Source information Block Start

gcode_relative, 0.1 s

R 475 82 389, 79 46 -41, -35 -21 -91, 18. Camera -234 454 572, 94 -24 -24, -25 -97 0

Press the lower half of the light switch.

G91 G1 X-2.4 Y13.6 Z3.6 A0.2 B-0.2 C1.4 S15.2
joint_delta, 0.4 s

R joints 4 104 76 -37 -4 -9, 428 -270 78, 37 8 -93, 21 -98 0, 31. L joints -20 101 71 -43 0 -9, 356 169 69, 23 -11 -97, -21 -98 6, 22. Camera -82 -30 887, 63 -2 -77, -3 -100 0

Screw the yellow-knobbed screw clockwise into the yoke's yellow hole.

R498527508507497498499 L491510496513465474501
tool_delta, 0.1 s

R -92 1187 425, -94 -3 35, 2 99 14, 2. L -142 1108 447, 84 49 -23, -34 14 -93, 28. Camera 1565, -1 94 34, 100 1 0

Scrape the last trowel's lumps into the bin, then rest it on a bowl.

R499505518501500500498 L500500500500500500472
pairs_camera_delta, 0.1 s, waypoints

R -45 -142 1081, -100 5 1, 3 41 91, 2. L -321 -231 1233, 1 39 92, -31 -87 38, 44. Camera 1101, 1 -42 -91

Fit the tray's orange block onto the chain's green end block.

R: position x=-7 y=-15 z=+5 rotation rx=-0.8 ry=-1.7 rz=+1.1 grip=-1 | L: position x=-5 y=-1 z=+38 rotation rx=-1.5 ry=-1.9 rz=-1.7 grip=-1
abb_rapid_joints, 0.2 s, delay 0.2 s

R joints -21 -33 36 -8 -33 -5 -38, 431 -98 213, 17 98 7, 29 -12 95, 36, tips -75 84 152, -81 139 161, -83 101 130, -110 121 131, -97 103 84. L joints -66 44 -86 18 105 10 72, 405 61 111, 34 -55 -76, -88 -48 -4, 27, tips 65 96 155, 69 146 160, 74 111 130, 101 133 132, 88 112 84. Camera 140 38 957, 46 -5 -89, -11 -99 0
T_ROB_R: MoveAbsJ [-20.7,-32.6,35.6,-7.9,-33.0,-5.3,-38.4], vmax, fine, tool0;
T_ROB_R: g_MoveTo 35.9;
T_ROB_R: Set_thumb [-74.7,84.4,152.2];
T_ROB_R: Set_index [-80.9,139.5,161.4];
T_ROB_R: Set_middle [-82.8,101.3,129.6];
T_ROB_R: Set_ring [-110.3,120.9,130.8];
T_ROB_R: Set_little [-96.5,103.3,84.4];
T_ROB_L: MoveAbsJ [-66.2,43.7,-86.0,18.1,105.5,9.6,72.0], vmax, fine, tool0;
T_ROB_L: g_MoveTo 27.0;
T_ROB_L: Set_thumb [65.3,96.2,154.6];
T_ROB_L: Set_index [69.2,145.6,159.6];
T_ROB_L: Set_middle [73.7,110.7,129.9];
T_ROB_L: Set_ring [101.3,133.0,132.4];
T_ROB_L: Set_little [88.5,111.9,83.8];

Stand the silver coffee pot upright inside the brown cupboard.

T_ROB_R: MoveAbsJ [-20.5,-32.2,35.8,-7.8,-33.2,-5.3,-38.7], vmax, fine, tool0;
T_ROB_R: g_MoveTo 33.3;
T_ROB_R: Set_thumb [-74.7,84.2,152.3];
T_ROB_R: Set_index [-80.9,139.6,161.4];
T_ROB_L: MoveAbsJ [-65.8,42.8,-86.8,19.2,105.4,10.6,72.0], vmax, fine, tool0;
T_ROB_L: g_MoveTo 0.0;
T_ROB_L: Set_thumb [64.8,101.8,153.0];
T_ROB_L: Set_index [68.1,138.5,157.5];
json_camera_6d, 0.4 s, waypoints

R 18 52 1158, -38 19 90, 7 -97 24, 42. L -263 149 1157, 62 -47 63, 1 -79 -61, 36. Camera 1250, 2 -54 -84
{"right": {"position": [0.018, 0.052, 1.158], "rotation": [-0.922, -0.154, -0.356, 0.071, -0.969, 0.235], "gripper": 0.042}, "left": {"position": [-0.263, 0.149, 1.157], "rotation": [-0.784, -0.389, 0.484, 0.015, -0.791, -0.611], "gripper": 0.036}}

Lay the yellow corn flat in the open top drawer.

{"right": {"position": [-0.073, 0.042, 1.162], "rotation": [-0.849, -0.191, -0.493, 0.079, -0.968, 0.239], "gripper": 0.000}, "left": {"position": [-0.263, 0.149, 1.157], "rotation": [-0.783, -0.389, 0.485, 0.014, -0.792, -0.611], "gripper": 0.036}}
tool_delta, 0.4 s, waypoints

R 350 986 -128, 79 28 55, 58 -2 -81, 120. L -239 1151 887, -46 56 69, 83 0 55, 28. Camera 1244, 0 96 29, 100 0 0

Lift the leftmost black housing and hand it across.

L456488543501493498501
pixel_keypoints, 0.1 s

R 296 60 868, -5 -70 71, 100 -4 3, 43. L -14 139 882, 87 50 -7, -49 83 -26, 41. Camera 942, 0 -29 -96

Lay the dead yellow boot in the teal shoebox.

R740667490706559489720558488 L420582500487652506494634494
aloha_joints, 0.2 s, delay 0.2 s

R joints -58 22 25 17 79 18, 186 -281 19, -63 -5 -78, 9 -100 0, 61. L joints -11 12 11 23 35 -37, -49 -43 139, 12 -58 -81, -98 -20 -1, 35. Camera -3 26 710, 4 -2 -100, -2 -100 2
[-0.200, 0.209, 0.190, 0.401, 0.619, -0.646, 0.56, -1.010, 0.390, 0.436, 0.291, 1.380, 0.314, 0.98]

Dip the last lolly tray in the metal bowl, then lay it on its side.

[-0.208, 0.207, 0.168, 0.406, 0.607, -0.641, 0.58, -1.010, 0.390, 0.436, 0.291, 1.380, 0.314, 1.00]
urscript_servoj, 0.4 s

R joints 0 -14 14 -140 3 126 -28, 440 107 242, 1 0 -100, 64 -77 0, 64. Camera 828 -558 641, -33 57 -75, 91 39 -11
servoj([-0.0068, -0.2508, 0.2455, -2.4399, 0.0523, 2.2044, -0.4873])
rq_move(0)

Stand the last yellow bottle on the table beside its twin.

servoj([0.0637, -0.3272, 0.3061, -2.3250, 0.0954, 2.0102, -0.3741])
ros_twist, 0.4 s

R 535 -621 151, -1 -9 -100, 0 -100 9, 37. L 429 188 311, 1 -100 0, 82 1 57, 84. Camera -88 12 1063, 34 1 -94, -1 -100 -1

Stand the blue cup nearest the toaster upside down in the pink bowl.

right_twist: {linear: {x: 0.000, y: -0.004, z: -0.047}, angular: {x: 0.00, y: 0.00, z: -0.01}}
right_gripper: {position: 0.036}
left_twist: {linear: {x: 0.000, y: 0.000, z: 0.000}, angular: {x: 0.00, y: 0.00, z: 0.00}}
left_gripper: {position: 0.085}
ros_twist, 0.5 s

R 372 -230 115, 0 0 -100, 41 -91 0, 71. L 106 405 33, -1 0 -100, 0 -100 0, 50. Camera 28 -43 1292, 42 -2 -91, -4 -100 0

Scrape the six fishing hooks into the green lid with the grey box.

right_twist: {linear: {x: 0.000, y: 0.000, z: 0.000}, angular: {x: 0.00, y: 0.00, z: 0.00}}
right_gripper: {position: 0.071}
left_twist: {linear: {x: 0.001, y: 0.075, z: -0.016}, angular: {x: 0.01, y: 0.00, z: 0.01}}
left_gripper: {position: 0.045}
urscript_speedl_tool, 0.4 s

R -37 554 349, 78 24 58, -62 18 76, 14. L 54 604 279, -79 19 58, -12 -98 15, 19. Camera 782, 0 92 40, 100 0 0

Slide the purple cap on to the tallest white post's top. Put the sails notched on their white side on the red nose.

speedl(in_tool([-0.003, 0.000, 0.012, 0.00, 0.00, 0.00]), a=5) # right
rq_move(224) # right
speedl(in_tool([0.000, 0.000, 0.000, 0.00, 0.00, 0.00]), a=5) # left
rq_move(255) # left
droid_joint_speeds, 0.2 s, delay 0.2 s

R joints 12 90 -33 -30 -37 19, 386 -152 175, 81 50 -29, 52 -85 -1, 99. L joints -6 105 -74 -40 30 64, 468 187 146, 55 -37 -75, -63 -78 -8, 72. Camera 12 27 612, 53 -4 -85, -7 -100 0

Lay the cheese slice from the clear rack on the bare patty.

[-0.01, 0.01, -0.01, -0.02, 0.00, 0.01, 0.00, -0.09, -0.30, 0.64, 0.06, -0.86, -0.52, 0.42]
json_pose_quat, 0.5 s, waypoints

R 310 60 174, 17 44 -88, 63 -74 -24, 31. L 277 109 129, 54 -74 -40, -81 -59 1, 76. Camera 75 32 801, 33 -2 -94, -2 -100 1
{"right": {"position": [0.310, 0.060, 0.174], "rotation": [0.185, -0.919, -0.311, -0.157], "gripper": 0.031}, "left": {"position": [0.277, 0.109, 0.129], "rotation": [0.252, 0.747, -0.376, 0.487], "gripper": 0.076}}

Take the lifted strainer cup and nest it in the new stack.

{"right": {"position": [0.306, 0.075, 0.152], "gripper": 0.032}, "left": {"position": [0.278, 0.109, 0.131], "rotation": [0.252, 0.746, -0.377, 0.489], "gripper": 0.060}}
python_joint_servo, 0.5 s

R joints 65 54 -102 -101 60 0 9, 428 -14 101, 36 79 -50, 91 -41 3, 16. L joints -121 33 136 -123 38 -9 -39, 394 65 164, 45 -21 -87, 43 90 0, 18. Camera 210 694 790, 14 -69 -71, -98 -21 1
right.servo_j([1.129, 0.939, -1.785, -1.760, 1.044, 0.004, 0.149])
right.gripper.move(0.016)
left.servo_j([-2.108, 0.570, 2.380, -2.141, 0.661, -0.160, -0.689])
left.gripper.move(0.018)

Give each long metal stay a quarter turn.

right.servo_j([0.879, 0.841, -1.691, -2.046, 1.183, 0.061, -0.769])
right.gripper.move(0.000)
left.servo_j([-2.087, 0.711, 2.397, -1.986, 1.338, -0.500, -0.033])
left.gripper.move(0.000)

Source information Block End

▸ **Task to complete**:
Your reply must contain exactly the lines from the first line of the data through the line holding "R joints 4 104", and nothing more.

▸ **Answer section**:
gcode_relative, 0.1 s

R 475 82 389, 79 46 -41, -35 -21 -91, 18. Camera -234 454 572, 94 -24 -24, -25 -97 0

Press the lower half of the light switch.

G91 G1 X-2.4 Y13.6 Z3.6 A0.2 B-0.2 C1.4 S15.2
joint_delta, 0.4 s

R joints 4 104 76 -37 -4 -9, 428 -270 78, 37 8 -93, 21 -98 0, 31. L joints -20 101 71 -43 0 -9, 356 169 69, 23 -11 -97, -21 -98 6, 22. Camera -82 -30 887, 63 -2 -77, -3 -100 0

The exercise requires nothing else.